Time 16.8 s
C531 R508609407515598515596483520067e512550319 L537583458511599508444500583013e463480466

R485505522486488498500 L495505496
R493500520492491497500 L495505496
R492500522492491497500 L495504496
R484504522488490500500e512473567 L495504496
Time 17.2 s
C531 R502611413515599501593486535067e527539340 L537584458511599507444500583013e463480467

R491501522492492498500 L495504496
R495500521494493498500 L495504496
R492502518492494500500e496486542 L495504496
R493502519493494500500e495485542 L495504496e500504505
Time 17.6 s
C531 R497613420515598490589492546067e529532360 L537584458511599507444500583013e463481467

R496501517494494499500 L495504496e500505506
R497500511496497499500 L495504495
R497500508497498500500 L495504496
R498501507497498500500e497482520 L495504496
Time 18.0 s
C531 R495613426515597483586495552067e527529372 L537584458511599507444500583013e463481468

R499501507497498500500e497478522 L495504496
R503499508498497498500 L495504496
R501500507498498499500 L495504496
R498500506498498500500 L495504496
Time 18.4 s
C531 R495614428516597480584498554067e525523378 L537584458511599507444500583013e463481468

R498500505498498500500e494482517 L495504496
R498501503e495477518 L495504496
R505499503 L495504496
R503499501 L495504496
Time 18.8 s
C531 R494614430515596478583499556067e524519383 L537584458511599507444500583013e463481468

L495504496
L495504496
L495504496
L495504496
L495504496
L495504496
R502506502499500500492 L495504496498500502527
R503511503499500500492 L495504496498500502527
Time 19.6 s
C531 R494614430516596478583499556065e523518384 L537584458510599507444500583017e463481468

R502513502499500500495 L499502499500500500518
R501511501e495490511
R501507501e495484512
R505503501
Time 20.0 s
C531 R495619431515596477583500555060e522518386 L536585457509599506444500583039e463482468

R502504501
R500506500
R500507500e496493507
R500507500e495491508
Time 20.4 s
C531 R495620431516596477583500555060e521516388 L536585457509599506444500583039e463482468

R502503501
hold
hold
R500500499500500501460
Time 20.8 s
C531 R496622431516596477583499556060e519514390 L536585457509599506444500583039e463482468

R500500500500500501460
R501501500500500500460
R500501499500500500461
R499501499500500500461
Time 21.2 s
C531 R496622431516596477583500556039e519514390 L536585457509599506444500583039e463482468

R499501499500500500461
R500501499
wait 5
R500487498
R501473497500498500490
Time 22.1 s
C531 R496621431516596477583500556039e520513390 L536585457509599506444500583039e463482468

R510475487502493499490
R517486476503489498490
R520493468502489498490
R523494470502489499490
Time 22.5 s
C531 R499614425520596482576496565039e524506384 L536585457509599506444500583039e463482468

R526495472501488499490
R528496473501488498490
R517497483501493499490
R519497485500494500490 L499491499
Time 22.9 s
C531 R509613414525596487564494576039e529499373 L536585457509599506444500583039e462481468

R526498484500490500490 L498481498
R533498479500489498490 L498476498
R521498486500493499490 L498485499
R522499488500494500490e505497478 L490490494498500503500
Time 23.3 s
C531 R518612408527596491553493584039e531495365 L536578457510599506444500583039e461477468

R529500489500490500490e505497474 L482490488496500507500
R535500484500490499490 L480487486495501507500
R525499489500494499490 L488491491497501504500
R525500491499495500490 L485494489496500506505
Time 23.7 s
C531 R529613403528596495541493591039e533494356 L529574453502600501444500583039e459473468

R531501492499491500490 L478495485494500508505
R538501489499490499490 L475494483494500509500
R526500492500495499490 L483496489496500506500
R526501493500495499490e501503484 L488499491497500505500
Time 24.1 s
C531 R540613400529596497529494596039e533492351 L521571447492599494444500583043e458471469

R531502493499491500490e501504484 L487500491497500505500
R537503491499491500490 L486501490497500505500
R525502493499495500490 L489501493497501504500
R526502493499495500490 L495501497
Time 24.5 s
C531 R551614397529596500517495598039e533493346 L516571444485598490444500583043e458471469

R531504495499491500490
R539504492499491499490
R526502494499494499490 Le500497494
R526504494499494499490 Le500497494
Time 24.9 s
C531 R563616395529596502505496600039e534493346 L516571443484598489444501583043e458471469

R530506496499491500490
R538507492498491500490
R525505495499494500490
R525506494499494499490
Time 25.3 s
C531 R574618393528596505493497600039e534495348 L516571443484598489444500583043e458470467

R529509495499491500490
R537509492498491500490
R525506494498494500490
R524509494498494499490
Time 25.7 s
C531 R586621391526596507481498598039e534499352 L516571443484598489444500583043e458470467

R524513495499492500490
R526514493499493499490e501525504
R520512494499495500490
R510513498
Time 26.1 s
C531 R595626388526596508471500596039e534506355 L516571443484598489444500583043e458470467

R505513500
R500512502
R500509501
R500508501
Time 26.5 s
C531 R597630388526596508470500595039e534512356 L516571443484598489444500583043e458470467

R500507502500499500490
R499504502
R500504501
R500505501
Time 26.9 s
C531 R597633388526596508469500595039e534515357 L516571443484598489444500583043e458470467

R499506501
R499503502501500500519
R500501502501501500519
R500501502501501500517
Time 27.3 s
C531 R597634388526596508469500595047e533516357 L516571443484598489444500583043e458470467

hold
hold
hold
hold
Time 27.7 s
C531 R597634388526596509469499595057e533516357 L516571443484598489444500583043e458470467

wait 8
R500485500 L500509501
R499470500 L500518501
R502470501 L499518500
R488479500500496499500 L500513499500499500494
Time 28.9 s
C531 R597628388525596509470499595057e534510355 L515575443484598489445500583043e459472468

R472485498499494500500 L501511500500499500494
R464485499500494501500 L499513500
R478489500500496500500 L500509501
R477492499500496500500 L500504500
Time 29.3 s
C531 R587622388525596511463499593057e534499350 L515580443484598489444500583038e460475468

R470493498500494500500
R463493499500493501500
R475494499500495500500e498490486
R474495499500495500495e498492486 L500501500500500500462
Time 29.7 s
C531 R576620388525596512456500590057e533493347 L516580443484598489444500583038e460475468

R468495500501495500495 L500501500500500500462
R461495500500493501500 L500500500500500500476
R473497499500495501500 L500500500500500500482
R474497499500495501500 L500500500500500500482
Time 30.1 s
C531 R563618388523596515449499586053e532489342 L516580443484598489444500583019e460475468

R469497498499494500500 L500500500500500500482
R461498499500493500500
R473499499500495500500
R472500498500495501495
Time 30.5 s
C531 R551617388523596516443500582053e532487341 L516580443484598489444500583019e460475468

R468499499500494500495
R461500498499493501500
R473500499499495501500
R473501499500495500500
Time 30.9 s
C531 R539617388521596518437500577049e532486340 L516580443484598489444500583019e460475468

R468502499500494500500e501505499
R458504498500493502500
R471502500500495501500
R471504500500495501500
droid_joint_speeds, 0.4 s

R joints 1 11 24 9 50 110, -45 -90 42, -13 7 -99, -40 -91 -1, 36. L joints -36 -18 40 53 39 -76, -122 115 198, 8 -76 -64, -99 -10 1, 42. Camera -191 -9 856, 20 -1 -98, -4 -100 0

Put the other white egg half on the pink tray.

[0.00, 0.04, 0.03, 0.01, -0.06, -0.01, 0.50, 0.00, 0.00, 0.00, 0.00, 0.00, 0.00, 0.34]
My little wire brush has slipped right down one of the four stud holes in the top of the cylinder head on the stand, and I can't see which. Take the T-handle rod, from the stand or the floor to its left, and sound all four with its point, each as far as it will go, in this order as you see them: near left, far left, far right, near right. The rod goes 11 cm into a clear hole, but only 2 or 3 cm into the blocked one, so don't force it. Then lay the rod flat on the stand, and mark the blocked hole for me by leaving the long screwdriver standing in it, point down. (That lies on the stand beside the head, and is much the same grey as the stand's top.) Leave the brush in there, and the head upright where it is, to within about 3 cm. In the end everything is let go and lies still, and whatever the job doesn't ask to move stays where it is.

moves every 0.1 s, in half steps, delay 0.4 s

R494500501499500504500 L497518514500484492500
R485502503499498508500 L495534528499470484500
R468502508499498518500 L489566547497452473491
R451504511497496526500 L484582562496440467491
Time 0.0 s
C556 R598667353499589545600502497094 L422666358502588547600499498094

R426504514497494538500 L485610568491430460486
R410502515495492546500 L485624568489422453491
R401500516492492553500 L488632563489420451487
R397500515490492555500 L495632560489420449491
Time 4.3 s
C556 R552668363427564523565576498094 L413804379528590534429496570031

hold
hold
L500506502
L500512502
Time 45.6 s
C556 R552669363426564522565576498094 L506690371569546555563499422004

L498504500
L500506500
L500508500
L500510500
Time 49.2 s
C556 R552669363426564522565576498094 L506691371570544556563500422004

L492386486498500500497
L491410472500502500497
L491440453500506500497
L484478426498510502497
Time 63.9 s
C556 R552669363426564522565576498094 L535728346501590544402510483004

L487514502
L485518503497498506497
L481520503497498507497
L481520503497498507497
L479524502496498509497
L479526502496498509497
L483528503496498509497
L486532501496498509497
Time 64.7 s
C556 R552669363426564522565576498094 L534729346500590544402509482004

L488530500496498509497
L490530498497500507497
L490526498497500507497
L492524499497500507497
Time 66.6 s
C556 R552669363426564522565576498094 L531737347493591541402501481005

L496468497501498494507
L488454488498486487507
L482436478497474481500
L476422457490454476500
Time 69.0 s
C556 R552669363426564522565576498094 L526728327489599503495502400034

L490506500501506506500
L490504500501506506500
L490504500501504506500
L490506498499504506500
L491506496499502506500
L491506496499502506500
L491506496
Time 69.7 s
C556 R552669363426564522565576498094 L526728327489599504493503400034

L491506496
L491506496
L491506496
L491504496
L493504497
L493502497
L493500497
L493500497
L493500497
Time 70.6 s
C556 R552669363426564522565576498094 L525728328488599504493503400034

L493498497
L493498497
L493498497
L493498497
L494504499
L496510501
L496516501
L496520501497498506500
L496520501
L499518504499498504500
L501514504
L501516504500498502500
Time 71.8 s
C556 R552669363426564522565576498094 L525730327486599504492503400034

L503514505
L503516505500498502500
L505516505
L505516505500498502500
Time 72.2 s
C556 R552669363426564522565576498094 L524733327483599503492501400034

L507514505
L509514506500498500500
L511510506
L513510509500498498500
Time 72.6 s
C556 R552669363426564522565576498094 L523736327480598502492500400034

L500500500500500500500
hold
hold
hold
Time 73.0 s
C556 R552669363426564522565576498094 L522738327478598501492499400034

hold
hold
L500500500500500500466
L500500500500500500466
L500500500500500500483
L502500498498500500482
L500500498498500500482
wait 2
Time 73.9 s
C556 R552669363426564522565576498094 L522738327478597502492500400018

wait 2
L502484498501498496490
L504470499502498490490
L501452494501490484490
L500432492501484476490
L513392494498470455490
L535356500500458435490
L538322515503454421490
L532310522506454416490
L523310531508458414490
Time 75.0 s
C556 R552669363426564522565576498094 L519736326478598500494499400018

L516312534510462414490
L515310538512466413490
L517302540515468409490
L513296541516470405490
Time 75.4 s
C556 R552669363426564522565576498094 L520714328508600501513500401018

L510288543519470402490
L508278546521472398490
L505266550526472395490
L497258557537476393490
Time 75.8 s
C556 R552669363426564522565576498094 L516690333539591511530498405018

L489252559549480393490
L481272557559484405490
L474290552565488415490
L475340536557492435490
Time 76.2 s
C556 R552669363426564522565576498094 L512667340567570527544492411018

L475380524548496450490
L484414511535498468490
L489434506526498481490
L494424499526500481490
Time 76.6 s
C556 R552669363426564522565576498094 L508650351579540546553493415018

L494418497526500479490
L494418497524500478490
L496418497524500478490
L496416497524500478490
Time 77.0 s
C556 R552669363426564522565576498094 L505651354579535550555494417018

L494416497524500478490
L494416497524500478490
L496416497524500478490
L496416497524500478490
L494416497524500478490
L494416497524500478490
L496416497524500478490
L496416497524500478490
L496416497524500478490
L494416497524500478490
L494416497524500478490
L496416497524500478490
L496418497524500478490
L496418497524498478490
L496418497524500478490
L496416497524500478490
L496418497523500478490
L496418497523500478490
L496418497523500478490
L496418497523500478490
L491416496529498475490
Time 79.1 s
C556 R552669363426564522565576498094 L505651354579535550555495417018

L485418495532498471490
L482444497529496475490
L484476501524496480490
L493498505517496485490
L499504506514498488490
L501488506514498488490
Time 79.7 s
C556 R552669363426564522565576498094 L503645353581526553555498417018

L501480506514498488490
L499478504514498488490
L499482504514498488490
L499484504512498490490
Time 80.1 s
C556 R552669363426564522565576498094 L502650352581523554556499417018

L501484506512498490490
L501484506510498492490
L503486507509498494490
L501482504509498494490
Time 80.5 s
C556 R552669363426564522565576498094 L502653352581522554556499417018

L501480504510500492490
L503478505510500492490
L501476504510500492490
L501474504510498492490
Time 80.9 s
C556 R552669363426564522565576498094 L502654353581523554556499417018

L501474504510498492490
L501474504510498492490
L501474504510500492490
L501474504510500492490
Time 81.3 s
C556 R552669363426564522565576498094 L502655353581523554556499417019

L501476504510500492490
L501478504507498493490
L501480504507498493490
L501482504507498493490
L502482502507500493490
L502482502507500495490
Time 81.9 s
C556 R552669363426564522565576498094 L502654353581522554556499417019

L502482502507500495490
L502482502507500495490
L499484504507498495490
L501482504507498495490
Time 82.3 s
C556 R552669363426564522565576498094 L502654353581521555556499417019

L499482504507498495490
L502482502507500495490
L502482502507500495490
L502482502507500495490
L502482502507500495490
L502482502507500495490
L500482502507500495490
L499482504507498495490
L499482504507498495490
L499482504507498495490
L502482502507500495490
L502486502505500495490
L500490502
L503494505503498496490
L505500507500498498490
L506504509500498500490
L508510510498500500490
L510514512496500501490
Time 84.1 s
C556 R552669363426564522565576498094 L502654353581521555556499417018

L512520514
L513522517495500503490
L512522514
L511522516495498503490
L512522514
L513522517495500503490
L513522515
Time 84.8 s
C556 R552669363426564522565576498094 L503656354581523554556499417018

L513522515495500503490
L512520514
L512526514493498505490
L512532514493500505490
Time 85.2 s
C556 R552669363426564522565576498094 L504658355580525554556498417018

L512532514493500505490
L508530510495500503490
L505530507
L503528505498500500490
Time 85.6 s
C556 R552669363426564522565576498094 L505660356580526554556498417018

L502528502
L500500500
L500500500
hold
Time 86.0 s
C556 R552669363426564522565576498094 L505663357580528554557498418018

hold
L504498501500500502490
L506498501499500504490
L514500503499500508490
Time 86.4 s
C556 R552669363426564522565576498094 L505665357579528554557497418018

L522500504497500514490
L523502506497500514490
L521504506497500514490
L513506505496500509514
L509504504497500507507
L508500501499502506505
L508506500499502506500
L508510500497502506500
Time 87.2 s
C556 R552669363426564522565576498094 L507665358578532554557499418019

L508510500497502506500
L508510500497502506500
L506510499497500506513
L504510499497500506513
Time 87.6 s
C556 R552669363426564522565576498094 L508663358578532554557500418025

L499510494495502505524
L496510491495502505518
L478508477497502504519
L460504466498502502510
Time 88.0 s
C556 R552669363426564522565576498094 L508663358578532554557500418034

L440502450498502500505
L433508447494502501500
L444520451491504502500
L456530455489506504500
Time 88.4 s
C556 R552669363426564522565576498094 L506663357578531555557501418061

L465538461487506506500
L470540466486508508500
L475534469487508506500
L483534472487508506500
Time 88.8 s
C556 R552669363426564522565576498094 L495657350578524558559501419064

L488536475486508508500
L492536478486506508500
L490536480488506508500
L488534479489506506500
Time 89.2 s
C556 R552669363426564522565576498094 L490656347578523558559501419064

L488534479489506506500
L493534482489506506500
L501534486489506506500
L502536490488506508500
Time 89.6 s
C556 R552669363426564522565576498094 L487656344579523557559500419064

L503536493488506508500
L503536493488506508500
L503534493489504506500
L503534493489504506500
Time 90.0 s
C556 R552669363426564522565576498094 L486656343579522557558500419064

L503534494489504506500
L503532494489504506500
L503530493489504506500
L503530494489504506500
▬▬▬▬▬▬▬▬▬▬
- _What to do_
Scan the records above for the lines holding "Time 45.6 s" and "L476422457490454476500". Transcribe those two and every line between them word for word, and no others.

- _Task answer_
Time 45.6 s
C556 R552669363426564522565576498094 L506690371569546555563499422004

L498504500
L500506500
L500508500
L500510500
Time 49.2 s
C556 R552669363426564522565576498094 L506691371570544556563500422004

L492386486498500500497
L491410472500502500497
L491440453500506500497
L484478426498510502497
Time 63.9 s
C556 R552669363426564522565576498094 L535728346501590544402510483004

L487514502
L485518503497498506497
L481520503497498507497
L481520503497498507497
L479524502496498509497
L479526502496498509497
L483528503496498509497
L486532501496498509497
Time 64.7 s
C556 R552669363426564522565576498094 L534729346500590544402509482004

L488530500496498509497
L490530498497500507497
L490526498497500507497
L492524499497500507497
Time 66.6 s
C556 R552669363426564522565576498094 L531737347493591541402501481005

L496468497501498494507
L488454488498486487507
L482436478497474481500
L476422457490454476500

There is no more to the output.